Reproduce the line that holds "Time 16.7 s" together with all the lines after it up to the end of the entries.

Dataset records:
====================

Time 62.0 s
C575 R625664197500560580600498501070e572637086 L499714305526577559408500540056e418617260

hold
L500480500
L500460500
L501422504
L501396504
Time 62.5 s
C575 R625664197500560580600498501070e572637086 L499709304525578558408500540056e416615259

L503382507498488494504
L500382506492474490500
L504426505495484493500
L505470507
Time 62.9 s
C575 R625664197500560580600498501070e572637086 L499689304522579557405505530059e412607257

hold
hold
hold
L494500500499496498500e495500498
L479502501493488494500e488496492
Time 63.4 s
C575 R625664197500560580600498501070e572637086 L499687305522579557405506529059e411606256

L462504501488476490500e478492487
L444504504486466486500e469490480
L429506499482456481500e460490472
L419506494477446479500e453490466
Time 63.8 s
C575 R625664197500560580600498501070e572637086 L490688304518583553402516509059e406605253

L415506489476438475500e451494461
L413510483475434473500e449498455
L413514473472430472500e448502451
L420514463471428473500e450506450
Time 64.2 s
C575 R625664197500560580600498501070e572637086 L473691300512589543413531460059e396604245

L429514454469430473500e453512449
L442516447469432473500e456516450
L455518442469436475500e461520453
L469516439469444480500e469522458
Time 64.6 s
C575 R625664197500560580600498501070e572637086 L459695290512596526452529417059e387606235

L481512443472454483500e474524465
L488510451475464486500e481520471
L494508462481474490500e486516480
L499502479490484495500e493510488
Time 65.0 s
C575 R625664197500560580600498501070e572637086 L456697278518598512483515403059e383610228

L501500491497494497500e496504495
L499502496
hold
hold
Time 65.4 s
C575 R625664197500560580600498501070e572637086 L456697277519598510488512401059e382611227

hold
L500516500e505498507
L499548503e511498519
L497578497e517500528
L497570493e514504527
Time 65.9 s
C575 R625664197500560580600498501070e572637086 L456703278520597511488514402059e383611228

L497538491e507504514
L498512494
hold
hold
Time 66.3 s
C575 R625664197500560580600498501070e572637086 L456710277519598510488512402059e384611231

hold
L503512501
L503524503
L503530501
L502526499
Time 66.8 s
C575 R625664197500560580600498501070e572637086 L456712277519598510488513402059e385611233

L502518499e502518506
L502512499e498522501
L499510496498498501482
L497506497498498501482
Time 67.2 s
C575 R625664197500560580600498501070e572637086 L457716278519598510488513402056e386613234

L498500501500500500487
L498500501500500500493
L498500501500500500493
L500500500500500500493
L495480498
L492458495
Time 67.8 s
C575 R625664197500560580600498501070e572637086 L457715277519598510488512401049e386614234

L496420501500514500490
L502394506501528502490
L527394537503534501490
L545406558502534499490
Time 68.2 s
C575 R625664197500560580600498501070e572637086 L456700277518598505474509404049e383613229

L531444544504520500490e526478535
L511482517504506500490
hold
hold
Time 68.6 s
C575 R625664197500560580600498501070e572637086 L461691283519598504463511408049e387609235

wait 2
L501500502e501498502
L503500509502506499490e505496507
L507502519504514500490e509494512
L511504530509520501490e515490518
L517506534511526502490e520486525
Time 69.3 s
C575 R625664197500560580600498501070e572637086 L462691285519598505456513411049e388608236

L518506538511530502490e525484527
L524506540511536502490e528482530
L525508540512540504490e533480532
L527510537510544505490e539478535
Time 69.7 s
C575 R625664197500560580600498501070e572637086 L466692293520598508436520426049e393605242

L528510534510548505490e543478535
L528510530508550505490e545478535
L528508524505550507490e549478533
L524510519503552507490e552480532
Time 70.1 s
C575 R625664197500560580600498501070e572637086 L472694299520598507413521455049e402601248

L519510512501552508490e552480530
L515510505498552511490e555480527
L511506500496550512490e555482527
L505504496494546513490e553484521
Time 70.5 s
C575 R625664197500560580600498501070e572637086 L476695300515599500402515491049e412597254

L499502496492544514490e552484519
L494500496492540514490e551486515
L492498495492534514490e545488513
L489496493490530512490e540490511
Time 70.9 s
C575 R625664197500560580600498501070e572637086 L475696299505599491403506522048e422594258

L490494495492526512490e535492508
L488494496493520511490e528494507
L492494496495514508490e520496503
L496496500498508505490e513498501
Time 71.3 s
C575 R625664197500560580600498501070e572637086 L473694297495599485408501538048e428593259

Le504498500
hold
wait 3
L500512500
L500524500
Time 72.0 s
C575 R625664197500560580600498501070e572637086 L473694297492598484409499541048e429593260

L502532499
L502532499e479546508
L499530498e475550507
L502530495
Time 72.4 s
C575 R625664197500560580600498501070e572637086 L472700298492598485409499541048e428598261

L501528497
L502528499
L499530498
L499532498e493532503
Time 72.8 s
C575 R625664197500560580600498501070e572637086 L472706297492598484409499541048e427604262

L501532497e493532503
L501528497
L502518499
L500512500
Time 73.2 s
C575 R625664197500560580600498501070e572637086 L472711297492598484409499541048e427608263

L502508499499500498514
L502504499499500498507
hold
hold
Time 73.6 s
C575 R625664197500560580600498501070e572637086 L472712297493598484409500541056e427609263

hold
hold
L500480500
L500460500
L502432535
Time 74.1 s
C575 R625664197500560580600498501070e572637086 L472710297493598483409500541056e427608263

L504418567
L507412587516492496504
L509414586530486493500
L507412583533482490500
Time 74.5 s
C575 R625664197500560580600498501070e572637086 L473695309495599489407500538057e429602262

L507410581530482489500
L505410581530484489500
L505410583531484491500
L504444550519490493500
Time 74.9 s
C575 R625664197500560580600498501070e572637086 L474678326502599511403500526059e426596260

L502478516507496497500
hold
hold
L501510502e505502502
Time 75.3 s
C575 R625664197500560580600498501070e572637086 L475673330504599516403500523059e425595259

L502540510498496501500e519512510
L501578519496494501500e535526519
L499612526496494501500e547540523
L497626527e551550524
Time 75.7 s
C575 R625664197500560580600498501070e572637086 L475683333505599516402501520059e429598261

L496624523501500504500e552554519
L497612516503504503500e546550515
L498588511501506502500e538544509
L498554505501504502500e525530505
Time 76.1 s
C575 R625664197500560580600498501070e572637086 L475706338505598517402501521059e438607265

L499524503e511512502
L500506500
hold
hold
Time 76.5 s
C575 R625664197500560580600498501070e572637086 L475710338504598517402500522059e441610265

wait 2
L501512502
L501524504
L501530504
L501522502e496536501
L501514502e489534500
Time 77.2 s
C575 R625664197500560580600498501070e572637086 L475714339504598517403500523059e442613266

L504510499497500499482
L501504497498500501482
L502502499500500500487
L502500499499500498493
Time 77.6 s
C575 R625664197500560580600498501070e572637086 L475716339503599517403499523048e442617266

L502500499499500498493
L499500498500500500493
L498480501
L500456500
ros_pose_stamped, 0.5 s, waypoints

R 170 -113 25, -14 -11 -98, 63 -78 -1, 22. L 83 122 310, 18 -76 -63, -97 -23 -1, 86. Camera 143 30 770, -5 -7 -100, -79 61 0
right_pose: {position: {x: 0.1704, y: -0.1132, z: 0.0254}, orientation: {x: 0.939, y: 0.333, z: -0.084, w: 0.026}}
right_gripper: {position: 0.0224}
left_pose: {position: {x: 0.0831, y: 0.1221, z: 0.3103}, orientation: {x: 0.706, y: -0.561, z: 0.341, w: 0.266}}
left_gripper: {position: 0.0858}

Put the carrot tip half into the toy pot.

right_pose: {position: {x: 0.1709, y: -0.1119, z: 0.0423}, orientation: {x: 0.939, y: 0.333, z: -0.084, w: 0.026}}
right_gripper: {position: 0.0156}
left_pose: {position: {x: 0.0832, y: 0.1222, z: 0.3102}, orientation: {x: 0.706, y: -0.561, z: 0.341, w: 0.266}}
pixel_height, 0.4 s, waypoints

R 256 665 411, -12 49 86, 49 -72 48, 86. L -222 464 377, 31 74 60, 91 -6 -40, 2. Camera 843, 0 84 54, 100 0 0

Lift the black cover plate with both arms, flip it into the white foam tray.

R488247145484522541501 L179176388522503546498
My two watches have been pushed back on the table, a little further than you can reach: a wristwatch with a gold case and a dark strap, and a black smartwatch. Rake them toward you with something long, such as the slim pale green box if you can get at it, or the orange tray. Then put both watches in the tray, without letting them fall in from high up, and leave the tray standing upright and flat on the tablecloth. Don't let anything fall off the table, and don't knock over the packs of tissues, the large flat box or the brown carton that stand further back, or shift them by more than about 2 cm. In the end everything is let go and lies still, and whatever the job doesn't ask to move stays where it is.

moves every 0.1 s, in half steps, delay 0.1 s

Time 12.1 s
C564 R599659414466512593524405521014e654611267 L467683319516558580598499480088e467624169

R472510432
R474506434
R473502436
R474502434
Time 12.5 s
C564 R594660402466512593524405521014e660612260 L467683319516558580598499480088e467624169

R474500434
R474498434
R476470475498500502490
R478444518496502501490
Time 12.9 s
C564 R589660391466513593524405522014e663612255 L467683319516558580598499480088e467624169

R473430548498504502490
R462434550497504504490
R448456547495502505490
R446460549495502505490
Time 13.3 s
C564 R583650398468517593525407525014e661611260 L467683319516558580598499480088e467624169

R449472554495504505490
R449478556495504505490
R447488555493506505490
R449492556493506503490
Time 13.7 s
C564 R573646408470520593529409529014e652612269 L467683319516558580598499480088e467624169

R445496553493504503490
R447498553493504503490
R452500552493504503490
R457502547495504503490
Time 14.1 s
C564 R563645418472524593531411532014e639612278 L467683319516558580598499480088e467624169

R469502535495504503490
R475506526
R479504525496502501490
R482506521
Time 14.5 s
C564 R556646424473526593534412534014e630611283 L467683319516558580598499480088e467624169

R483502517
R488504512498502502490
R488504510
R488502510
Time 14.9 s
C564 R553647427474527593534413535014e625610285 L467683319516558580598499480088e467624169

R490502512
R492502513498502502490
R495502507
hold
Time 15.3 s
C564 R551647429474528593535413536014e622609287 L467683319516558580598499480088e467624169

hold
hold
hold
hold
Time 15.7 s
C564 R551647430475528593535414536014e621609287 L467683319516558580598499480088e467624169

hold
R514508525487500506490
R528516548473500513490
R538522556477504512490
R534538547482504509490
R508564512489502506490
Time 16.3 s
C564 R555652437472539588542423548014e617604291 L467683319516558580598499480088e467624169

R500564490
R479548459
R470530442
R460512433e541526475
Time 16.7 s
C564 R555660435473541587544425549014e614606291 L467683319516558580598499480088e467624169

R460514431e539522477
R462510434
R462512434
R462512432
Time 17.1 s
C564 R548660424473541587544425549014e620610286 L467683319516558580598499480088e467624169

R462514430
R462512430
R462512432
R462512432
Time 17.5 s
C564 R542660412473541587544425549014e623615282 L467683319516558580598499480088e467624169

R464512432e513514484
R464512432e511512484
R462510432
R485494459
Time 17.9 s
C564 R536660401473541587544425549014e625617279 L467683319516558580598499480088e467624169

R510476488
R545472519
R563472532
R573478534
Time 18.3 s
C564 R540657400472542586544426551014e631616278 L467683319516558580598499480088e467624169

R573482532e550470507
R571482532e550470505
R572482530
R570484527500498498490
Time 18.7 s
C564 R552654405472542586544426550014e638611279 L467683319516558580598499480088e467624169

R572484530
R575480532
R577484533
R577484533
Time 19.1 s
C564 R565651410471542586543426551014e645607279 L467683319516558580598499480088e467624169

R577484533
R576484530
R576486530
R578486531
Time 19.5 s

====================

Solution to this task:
Time 16.7 s
C564 R555660435473541587544425549014e614606291 L467683319516558580598499480088e467624169

R460514431e539522477
R462510434
R462512434
R462512432
Time 17.1 s
C564 R548660424473541587544425549014e620610286 L467683319516558580598499480088e467624169

R462514430
R462512430
R462512432
R462512432
Time 17.5 s
C564 R542660412473541587544425549014e623615282 L467683319516558580598499480088e467624169

R464512432e513514484
R464512432e511512484
R462510432
R485494459
Time 17.9 s
C564 R536660401473541587544425549014e625617279 L467683319516558580598499480088e467624169

R510476488
R545472519
R563472532
R573478534
Time 18.3 s
C564 R540657400472542586544426551014e631616278 L467683319516558580598499480088e467624169

R573482532e550470507
R571482532e550470505
R572482530
R570484527500498498490
Time 18.7 s
C564 R552654405472542586544426550014e638611279 L467683319516558580598499480088e467624169

R572484530
R575480532
R577484533
R577484533
Time 19.1 s
C564 R565651410471542586543426551014e645607279 L467683319516558580598499480088e467624169

R577484533
R576484530
R576486530
R578486531
Time 19.5 s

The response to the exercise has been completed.